La Società Nazionale di Neuroscienze BM&L-Italia, affiliata alla International Society of Neuroscience, è registrata presso l’Agenzia delle Entrate di Firenze, Ufficio Firenze 1, in data 16 gennaio 2003 con codice fiscale 94098840484, come organizzazione scientifica e culturale non-profit.
[1] Note e Notizie 06-05-17 Il trascrittoma della corteccia cerebrale.
[2] La dura meninge o “dura madre” rimane quasi sempre aderente alla teca cranica.
[3] L’International Anatomical Nomenclature Committee o IANC ha scelto da tempo di adottare questo termine (gyrus) per la nomenclatura unificata, tuttavia gli autori italiani conservano l’uso parallelo del termine circonvoluzione, come del resto accade fra gli anatomisti di altri paesi non di lingua inglese.
[4] La loro presenza è fissa e in alcuni casi consente una precisa localizzazione funzionale: si pensi alle circonvoluzioni pre-centrale (motoria) e post-centrale (sensitiva), al piede del giro frontale inferiore dove ha sede l’area 44 di Brodmann o area motoria del linguaggio di Broca, la cui lesione determina afasia motoria pura.
[5] Il termine scissura è stato abolito dall’IANC perché appropriato solo in alcuni casi (ad esempio, nel caso del solco di Rolando e di Silvio).
[6] Separa il lobo frontale e, in parte, il parietale dal lobo temporale; nella sua profondità presenta un opercolo che nasconde l’Insula (Insula di Reil). Fu descritto da Françoise du Bois (italianizzato in Francesco de Le Boe) che scriveva sotto il nome latino di Silvius.

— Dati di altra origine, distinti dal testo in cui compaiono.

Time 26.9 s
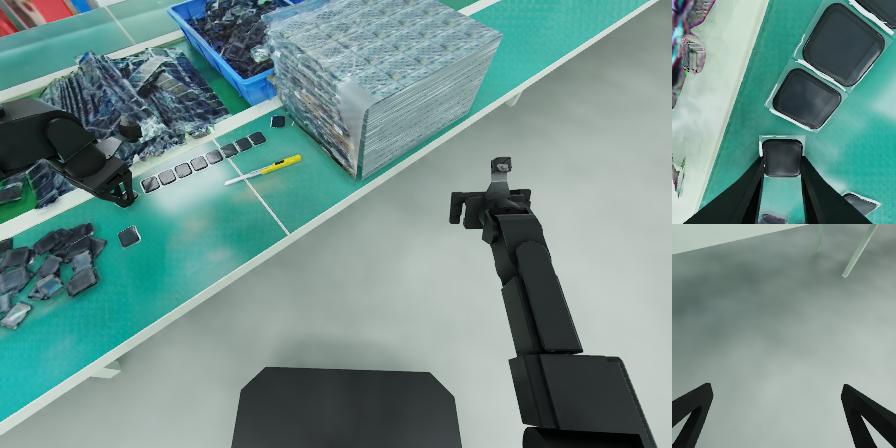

[7] Separa in alto il lobo frontale da quello parietale ed è compreso fra la circonvoluzione pre-centrale caratterizzata dalla rappresentazione somatotopica motoria di tutto il corpo (omuncolo motorio) e la circonvoluzione post-centrale con la rappresentazione sensitiva di tutto il corpo (omuncolo sensitivo).
[8] Mai, Assheuer, Paxinos, Atlas of Human Brain, 2nd edition. Elsevier Academic Press, 2004.
[9] Economo aveva suddiviso la corteccia in 10 strati fra principali e secondari; l’attuale descrizione ricalca ancora la sua impostazione, mentre la classificazione in 7 lamine di Cajal, che caratterizzava gli strati su una distribuzione delle cellule in base alle dimensioni, è stata definitivamente abbandonata perché rivelatasi inesatta.
[10] Il metodo messo a punto da Brodmann fu reso più analitico ed accurato da Economo che suddivise la corteccia in 109 aree.
[11] A questo riferimento morfo-funzionale di base si deve
aggiungere che, complessivamente, le aree che partecipano all’elaborazione
della percezione visiva sono 32, molte delle quali non presentano una costante
configurazione anatomica della localizzazione, pertanto è utile in taluni casi,
come ad esempio nello studio della fisiologia della visione, distinguere le
aree corticali sulla base del ruolo funzionale (V1, V2, V4, V5, ecc.).
[12] Fenomeno riscontrato per
la prima volta nella corteccia somatosensoriale.
[13] “La corteccia cerebrale - origini e conseguenze della sua conformazione”, nell’aggiornamento: “La corteccia cerebrale” nella sezione “AGGIORNAMENTI” del sito.